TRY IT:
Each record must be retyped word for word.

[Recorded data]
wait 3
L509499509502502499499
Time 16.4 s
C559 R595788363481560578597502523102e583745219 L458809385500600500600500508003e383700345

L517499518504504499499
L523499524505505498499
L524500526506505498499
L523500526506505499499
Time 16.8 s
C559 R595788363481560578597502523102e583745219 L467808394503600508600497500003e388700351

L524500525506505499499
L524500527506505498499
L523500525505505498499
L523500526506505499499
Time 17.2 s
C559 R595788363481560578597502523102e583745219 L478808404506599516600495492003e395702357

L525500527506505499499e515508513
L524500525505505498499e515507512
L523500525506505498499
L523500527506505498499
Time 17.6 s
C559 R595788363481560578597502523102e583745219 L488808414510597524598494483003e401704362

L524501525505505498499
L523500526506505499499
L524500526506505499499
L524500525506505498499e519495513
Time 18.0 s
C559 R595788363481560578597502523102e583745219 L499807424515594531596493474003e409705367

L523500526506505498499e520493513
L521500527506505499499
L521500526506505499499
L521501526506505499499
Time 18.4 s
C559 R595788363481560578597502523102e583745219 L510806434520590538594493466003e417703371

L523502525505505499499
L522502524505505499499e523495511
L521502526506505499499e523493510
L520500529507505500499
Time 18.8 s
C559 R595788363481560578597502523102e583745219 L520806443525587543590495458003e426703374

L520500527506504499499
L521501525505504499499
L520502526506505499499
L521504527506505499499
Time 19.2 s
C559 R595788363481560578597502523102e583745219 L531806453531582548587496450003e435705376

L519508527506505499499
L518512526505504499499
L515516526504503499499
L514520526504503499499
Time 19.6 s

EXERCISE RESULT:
wait 3
L509499509502502499499
Time 16.4 s
C559 R595788363481560578597502523102e583745219 L458809385500600500600500508003e383700345

L517499518504504499499
L523499524505505498499
L524500526506505498499
L523500526506505499499
Time 16.8 s
C559 R595788363481560578597502523102e583745219 L467808394503600508600497500003e388700351

L524500525506505499499
L524500527506505498499
L523500525505505498499
L523500526506505499499
Time 17.2 s
C559 R595788363481560578597502523102e583745219 L478808404506599516600495492003e395702357

L525500527506505499499e515508513
L524500525505505498499e515507512
L523500525506505498499
L523500527506505498499
Time 17.6 s
C559 R595788363481560578597502523102e583745219 L488808414510597524598494483003e401704362

L524501525505505498499
L523500526506505499499
L524500526506505499499
L524500525506505498499e519495513
Time 18.0 s
C559 R595788363481560578597502523102e583745219 L499807424515594531596493474003e409705367

L523500526506505498499e520493513
L521500527506505499499
L521500526506505499499
L521501526506505499499
Time 18.4 s
C559 R595788363481560578597502523102e583745219 L510806434520590538594493466003e417703371

L523502525505505499499
L522502524505505499499e523495511
L521502526506505499499e523493510
L520500529507505500499
Time 18.8 s
C559 R595788363481560578597502523102e583745219 L520806443525587543590495458003e426703374

L520500527506504499499
L521501525505504499499
L520502526506505499499
L521504527506505499499
Time 19.2 s
C559 R595788363481560578597502523102e583745219 L531806453531582548587496450003e435705376

L519508527506505499499
L518512526505504499499
L515516526504503499499
L514520526504503499499
Time 19.6 s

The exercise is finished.